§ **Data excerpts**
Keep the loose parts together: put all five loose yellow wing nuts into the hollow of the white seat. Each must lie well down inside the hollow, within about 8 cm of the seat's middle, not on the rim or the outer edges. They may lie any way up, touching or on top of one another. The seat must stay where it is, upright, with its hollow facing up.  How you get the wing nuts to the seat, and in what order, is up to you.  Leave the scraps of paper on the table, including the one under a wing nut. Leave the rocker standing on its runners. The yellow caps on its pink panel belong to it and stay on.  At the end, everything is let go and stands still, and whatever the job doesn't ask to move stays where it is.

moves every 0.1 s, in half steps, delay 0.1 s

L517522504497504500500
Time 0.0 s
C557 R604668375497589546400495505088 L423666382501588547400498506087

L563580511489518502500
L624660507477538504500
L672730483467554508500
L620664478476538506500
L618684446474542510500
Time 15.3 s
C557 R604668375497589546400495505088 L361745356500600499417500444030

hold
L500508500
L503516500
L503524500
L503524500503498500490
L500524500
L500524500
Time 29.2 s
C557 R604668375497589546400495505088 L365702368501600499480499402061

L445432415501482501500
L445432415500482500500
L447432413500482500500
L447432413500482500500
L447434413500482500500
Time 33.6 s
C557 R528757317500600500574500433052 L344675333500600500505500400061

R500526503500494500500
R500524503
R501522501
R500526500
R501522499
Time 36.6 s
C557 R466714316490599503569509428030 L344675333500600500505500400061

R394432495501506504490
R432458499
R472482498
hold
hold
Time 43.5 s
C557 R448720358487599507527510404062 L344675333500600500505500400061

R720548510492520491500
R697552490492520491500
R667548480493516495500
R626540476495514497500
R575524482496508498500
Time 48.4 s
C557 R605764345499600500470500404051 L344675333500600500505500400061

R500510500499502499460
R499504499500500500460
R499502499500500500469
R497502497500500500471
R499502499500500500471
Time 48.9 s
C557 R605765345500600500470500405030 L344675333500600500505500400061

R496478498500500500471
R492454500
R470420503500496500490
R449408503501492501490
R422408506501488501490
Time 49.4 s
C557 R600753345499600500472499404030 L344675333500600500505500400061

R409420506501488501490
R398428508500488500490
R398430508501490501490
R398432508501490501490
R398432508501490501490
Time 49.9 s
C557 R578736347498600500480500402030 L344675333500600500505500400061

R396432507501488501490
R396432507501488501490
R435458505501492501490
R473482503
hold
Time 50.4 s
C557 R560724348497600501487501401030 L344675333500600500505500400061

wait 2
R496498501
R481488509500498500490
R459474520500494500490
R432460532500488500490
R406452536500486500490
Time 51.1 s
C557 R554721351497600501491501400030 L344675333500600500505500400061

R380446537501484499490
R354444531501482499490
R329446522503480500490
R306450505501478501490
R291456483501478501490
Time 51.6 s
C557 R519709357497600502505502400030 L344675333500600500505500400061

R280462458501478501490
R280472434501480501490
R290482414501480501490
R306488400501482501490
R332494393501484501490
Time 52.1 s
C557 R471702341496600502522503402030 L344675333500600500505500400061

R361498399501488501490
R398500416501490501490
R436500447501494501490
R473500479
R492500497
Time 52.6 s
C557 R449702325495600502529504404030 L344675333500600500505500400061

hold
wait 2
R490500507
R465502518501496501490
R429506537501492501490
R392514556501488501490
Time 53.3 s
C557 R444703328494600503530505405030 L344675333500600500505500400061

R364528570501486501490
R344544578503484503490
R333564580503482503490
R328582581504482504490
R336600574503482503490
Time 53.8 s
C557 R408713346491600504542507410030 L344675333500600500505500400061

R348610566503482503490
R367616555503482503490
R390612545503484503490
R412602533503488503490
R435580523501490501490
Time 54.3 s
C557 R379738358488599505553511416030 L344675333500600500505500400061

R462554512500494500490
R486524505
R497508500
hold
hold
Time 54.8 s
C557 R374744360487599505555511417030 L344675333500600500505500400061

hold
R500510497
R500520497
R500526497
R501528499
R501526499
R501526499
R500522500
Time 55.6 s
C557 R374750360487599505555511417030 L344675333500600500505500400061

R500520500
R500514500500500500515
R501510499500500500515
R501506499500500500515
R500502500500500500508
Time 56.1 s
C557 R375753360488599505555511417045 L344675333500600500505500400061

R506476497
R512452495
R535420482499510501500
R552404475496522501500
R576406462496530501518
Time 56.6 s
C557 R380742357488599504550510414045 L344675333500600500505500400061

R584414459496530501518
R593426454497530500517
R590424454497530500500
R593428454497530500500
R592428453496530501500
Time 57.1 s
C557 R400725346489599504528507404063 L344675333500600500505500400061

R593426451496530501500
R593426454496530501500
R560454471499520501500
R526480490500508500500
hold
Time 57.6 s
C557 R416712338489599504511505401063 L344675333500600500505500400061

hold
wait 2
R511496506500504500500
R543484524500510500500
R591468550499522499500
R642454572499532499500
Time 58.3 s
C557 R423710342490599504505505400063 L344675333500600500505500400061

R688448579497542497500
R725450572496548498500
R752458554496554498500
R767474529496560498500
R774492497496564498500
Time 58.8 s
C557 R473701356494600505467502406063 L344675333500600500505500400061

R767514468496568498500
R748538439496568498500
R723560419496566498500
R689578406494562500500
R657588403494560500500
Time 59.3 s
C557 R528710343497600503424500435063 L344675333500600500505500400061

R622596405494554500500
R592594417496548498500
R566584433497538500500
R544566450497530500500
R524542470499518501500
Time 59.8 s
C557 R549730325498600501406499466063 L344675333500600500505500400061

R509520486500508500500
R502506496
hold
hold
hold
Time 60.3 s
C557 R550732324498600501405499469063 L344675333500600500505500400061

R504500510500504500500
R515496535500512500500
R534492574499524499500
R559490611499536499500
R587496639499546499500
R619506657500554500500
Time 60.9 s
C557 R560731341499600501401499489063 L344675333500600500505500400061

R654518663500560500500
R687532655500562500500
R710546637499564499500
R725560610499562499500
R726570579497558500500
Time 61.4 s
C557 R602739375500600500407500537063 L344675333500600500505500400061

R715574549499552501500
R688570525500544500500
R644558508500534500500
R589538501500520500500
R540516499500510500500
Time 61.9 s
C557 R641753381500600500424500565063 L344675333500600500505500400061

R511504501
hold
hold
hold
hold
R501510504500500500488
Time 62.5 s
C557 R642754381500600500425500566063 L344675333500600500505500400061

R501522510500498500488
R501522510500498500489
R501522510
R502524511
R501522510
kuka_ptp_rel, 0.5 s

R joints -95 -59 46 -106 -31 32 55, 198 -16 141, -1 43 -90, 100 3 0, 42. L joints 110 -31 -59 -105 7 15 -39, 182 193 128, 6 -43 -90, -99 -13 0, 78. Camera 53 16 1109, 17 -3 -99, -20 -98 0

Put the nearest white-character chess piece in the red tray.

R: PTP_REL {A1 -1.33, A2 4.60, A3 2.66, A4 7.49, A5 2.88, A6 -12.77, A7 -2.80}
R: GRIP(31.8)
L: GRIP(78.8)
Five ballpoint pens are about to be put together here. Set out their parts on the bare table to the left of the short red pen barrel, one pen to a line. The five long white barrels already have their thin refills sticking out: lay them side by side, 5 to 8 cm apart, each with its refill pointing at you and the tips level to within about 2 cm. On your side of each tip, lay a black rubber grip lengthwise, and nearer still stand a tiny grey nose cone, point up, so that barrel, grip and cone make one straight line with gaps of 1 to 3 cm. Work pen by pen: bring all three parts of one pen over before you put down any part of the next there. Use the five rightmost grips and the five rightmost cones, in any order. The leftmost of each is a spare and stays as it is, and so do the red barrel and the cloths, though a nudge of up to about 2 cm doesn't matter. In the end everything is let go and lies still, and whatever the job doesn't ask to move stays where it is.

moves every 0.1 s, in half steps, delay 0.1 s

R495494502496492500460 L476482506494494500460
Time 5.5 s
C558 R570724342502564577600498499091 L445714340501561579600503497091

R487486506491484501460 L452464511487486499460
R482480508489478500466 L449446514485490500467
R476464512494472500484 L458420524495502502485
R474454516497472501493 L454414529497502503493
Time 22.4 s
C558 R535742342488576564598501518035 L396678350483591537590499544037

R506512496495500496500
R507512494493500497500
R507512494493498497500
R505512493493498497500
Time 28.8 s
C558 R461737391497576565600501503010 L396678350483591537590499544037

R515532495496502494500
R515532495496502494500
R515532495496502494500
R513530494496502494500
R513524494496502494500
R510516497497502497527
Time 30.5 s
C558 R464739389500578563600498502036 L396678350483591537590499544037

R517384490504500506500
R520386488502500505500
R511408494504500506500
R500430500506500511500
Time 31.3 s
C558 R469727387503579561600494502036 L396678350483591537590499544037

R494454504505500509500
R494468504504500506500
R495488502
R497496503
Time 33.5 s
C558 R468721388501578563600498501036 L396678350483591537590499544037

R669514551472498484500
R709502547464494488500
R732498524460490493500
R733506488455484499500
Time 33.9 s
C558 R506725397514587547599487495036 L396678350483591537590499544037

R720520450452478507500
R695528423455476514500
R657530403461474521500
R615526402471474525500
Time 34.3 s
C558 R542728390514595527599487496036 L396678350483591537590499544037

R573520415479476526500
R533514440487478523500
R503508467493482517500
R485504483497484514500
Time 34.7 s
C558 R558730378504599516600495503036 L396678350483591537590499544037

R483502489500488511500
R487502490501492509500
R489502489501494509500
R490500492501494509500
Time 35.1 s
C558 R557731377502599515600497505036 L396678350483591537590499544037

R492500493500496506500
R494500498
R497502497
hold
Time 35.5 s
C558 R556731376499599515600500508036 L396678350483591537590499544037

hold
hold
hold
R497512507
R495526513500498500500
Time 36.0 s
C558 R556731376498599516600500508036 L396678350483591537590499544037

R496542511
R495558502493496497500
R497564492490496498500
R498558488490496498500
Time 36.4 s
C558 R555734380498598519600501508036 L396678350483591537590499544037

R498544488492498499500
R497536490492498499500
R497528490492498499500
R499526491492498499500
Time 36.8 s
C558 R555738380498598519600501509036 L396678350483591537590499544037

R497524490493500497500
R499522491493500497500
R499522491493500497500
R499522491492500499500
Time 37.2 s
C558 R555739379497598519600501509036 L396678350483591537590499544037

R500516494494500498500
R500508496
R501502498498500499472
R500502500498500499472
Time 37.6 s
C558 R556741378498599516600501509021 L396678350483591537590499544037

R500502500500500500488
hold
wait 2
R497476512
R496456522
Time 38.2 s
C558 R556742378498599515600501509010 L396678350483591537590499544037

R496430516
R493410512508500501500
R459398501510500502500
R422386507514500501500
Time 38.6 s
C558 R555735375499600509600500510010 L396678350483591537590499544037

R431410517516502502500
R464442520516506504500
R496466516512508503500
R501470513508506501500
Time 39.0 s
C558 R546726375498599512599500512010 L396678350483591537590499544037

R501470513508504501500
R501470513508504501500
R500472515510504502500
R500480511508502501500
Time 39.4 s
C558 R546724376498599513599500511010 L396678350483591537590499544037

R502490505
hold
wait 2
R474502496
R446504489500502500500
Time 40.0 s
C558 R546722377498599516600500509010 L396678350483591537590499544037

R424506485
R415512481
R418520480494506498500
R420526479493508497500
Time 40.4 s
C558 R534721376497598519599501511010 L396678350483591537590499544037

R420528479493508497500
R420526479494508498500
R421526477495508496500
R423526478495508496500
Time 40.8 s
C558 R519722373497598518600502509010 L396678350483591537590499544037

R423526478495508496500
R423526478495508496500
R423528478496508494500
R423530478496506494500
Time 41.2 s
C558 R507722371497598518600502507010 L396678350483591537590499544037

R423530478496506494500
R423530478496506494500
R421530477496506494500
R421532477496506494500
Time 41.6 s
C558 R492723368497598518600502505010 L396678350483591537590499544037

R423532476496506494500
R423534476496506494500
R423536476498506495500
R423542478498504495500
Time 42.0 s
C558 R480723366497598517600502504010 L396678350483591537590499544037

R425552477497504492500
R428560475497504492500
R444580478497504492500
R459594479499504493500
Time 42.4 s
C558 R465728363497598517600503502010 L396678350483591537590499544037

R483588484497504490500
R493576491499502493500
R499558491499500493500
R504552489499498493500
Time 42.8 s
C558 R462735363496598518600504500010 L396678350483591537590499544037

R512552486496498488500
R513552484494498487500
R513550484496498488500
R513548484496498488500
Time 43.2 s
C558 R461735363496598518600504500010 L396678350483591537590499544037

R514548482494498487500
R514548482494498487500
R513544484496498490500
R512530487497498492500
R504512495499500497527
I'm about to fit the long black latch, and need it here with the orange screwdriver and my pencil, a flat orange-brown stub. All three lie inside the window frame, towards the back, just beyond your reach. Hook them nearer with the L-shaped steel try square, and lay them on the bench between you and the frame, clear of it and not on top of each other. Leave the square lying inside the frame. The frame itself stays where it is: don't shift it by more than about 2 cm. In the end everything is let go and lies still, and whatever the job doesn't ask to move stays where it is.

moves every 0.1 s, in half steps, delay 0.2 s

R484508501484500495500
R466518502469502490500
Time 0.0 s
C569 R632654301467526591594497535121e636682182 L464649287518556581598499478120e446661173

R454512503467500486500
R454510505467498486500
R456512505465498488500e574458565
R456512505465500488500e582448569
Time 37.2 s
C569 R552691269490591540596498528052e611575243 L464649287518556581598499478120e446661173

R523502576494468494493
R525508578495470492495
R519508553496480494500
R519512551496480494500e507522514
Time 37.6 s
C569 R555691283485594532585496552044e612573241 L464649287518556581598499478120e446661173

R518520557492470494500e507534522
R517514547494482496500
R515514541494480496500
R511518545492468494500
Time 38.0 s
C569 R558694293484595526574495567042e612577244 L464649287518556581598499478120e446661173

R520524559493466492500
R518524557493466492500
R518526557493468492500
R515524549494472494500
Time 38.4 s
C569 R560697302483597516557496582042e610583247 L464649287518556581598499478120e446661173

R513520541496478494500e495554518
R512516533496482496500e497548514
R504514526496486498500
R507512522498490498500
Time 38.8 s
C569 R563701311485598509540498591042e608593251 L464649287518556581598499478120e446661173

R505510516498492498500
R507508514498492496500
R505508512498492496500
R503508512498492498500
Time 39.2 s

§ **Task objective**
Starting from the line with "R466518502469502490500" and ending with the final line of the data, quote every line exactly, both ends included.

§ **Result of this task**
R466518502469502490500
Time 0.0 s
C569 R632654301467526591594497535121e636682182 L464649287518556581598499478120e446661173

R454512503467500486500
R454510505467498486500
R456512505465498488500e574458565
R456512505465500488500e582448569
Time 37.2 s
C569 R552691269490591540596498528052e611575243 L464649287518556581598499478120e446661173

R523502576494468494493
R525508578495470492495
R519508553496480494500
R519512551496480494500e507522514
Time 37.6 s
C569 R555691283485594532585496552044e612573241 L464649287518556581598499478120e446661173

R518520557492470494500e507534522
R517514547494482496500
R515514541494480496500
R511518545492468494500
Time 38.0 s
C569 R558694293484595526574495567042e612577244 L464649287518556581598499478120e446661173

R520524559493466492500
R518524557493466492500
R518526557493468492500
R515524549494472494500
Time 38.4 s
C569 R560697302483597516557496582042e610583247 L464649287518556581598499478120e446661173

R513520541496478494500e495554518
R512516533496482496500e497548514
R504514526496486498500
R507512522498490498500
Time 38.8 s
C569 R563701311485598509540498591042e608593251 L464649287518556581598499478120e446661173

R505510516498492498500
R507508514498492496500
R505508512498492496500
R503508512498492498500
Time 39.2 s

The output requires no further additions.